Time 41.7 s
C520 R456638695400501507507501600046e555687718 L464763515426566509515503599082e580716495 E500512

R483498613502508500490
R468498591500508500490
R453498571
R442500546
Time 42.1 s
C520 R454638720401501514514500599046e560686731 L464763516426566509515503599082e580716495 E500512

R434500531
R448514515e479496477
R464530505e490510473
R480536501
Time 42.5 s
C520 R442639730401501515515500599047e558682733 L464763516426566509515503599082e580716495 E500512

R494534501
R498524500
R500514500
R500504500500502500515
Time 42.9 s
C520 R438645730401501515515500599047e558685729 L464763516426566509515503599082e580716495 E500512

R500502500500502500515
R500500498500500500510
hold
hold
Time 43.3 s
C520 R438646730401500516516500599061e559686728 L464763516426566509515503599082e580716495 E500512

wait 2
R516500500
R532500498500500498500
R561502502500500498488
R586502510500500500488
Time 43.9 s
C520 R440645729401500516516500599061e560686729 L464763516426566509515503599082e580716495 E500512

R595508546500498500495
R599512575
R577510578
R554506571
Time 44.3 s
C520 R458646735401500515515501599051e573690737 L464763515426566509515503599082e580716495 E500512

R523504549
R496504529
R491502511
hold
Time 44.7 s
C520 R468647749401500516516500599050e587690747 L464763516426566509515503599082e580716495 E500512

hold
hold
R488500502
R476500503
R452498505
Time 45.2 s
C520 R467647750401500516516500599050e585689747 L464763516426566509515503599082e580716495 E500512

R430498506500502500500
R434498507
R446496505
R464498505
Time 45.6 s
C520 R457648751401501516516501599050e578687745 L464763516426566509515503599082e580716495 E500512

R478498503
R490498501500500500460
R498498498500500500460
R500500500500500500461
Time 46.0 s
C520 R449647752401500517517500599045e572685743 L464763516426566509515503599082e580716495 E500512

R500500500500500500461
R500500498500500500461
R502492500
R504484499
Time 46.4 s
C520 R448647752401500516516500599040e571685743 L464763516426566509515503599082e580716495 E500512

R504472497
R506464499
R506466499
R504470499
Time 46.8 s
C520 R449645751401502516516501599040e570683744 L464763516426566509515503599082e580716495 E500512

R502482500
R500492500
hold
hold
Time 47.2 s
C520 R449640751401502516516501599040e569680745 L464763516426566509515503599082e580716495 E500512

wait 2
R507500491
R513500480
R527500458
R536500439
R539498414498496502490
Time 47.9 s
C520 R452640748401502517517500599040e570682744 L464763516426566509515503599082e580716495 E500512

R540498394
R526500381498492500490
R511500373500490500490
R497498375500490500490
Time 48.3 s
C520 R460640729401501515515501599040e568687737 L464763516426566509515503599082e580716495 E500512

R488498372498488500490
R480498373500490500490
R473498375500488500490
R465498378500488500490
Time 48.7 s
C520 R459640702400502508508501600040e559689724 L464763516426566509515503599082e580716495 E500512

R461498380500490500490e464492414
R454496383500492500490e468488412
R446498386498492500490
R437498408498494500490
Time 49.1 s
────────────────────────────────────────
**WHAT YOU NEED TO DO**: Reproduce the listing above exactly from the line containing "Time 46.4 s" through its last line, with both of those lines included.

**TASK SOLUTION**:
Time 46.4 s
C520 R448647752401500516516500599040e571685743 L464763516426566509515503599082e580716495 E500512

R504472497
R506464499
R506466499
R504470499
Time 46.8 s
C520 R449645751401502516516501599040e570683744 L464763516426566509515503599082e580716495 E500512

R502482500
R500492500
hold
hold
Time 47.2 s
C520 R449640751401502516516501599040e569680745 L464763516426566509515503599082e580716495 E500512

wait 2
R507500491
R513500480
R527500458
R536500439
R539498414498496502490
Time 47.9 s
C520 R452640748401502517517500599040e570682744 L464763516426566509515503599082e580716495 E500512

R540498394
R526500381498492500490
R511500373500490500490
R497498375500490500490
Time 48.3 s
C520 R460640729401501515515501599040e568687737 L464763516426566509515503599082e580716495 E500512

R488498372498488500490
R480498373500490500490
R473498375500488500490
R465498378500488500490
Time 48.7 s
C520 R459640702400502508508501600040e559689724 L464763516426566509515503599082e580716495 E500512

R461498380500490500490e464492414
R454496383500492500490e468488412
R446498386498492500490
R437498408498494500490
Time 49.1 s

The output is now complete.